A number of mechanistic explanations for the hardening of glassy polymers at large strains have also been proposed. Many of these theories are based on the fact that polymer chains are held together by unbreakable topological constraints called entanglements which are ‘frozen in’ when the polymer is cooled from the melt state. The hardening is believed to be a result of the segments between entanglements being pulled taut by the imposed stretch, which results in the increase in free energy due to reduction in configurational entropy. Since the idea is similar to that employed in rubber elasticity where the cross-links play the role of the unbreakable entanglements, we will henceforth refer to this as the ‘rubber elastic analogy’ to hardening. The rubber elastic analogy (e.g. Haward and Thackray, 1968, Boyce et al., 1988, Wu and Van der Giessen, 1993, Ames et al., 2009) derives rigorously from the fact that the segments sample the Langevin or Gaussian distribution of end-to-end distances as they deform and has been successful in fitting the hardening part of the uniaxial response. However, completely phenomenological descriptions of hardening (e.g. Gent, 1996) are also known to provide equally good fits. Such phenomenological models for strain hardening (as opposed to models that are based on the rubber elastic analogy) have been successfully used in recent constitutive frameworks (Anand et al., 2009, Ames et al., 2009). Also, Li and Buckley, 2010 have suggested that hardening in polymers can be modelled through stretch induced anisotropic viscoplasticity in small flow units dispersed within the polymer volume.

A number of issues have been pointed out in connection with the rubber elastic analogy. Two important parameters that enter the model for hardening are N and CR which are the average number of ‘links’ making up a segment between two adjacent entanglements and the hardening modulus. The latter is given as CR=nkBT, where n is the volume density of links, kB the Boltzmann constant and T the temperature. Recent MD simulations on macromolecular systems with various degrees of atomistic detail (Hoy and Robbins, 2007, Hoy and Robbins, 2008, Mahajan and Basu, 2010) have pointed out that, if a link is identified with a monomer, N (which now becomes the ‘entanglement length’ or the number of monomeric units between adjacent entanglements) turns out to be lower than that obtained from measurements of plateau modulus of the corresponding melt. In other words, the number of links between entanglements N is not the same as the entanglement length Ne measured for the corresponding melt. The hardening modulus required to obtain a good fit is also much lower than what is obtained from realistic entanglement densities. Moreover, the modulus CR is proportional to temperature whereas experiments (e.g. van Melick et al., 2003) show that they decrease with temperature. Recent simulations and experiments have pointed to a correlation between the hardening modulus and the yield stress (Govaert et al., 2008, Robbins and Hoy, 2009) with varying strain rate and temperature, giving rise to the possibility that the underlying micro-mechanics for both are not different. Lastly, in cross-linked rubber, intermolecular interactions are very low and the segments are able to sample all possible orientations in phase space. In a glass at T<Tg, it is uncertain how thermal activation can provide sufficient impetus to the segments to sample all possible configurations. Moreover, simulations show that end to end vectors of segments between entanglements do not flow affinely with the imposed macroscopic deformation, contrary to the basic assumption in rubber elasticity (Mahajan and Basu, 2010).

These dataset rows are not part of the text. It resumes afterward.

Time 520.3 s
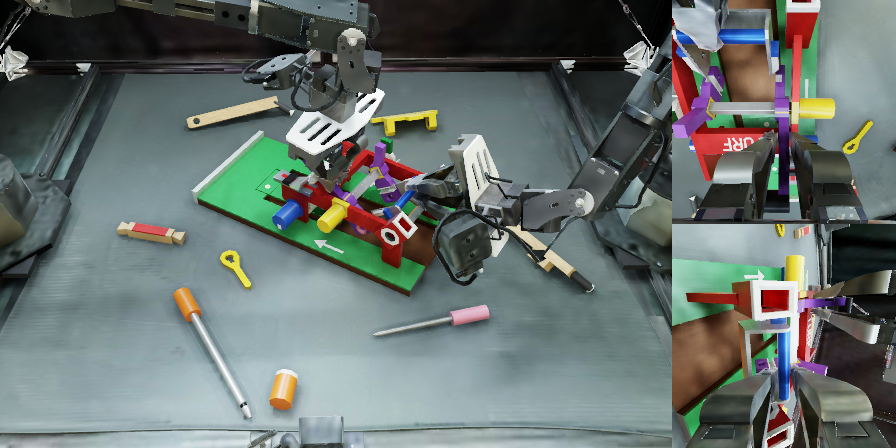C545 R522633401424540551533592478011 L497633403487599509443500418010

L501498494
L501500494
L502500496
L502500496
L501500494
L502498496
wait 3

Counter arguments to the above criticisms of the rubber elastic analogy should also be mentioned at this point. Firstly, it has been argued that a link should not be identified with a single monomer. Rather, in the glassy state, a link is constituted of a large number of monomers (somewhat akin to a Kuhn segment). This means that N is indeed expected to be smaller than the entanglement length. The definition of a link is then unclear and so is the exact interpretation of N. Secondly, following Raha and Bowden (1972), the entanglement length is expected to increase with temperature in a way that the total number of links nN remains the same (see, Basu and Van der Giessen, 2002). Thus, if the increase in temperature is overwhelmed by the decrease in n, the modulus CR may decrease with temperature. Thermo-mechanical simulations of uniaxial deformation have shown that this is possible (see, Basu and Van der Giessen, 2002). Atomistic simulations however, have not thrown up evidence of significant changes in entanglement length with temperature. Loo et al., 2000, Lee and Ediger, 2010, using different experimental techniques, have shown that there is a significant rise in mobility of amorphous chains induced by plastic deformation. It can be argued (Argon, 2013) that the increased mobility aids the free sampling of the phase space by the segments. However, while the experiments have measured mobility close to the glass transition temperature Tg, deformation induced enhancement of mobility deep into the glassy regime seems unlikely.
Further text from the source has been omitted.